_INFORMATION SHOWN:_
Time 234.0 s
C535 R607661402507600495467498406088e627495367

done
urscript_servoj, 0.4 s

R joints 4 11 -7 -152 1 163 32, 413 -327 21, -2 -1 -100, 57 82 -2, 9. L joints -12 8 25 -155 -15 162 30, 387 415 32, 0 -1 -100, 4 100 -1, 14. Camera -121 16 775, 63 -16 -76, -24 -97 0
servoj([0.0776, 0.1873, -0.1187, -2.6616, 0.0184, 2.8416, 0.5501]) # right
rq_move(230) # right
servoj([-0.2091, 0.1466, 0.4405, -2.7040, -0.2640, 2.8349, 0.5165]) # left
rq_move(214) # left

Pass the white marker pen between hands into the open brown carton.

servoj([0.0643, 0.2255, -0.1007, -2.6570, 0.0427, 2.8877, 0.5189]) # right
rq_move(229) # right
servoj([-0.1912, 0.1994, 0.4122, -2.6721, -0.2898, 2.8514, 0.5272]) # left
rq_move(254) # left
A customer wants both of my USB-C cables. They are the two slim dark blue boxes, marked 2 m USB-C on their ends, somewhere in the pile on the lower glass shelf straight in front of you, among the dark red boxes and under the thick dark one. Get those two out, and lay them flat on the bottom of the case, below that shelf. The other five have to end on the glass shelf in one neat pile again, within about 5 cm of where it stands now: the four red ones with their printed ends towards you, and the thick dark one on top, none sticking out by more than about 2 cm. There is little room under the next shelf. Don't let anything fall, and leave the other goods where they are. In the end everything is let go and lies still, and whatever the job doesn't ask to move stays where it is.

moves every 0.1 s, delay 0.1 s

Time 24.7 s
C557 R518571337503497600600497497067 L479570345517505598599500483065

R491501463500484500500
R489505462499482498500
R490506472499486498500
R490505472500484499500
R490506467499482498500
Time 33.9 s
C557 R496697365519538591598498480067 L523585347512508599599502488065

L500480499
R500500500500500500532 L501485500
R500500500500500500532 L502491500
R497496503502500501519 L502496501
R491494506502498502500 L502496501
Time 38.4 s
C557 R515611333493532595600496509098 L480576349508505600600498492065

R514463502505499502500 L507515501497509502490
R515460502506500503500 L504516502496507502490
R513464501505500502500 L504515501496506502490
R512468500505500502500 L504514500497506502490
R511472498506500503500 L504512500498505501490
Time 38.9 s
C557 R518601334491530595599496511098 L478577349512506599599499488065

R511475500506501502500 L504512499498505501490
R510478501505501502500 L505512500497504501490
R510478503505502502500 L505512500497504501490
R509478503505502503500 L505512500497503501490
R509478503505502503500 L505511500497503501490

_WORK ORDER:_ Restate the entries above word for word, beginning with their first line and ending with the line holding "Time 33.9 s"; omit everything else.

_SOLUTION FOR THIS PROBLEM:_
Time 234.0 s
C535 R607661402507600495467498406088e627495367

done
urscript_servoj, 0.4 s

R joints 4 11 -7 -152 1 163 32, 413 -327 21, -2 -1 -100, 57 82 -2, 9. L joints -12 8 25 -155 -15 162 30, 387 415 32, 0 -1 -100, 4 100 -1, 14. Camera -121 16 775, 63 -16 -76, -24 -97 0
servoj([0.0776, 0.1873, -0.1187, -2.6616, 0.0184, 2.8416, 0.5501]) # right
rq_move(230) # right
servoj([-0.2091, 0.1466, 0.4405, -2.7040, -0.2640, 2.8349, 0.5165]) # left
rq_move(214) # left

Pass the white marker pen between hands into the open brown carton.

servoj([0.0643, 0.2255, -0.1007, -2.6570, 0.0427, 2.8877, 0.5189]) # right
rq_move(229) # right
servoj([-0.1912, 0.1994, 0.4122, -2.6721, -0.2898, 2.8514, 0.5272]) # left
rq_move(254) # left
A customer wants both of my USB-C cables. They are the two slim dark blue boxes, marked 2 m USB-C on their ends, somewhere in the pile on the lower glass shelf straight in front of you, among the dark red boxes and under the thick dark one. Get those two out, and lay them flat on the bottom of the case, below that shelf. The other five have to end on the glass shelf in one neat pile again, within about 5 cm of where it stands now: the four red ones with their printed ends towards you, and the thick dark one on top, none sticking out by more than about 2 cm. There is little room under the next shelf. Don't let anything fall, and leave the other goods where they are. In the end everything is let go and lies still, and whatever the job doesn't ask to move stays where it is.

moves every 0.1 s, delay 0.1 s

Time 24.7 s
C557 R518571337503497600600497497067 L479570345517505598599500483065

R491501463500484500500
R489505462499482498500
R490506472499486498500
R490505472500484499500
R490506467499482498500
Time 33.9 s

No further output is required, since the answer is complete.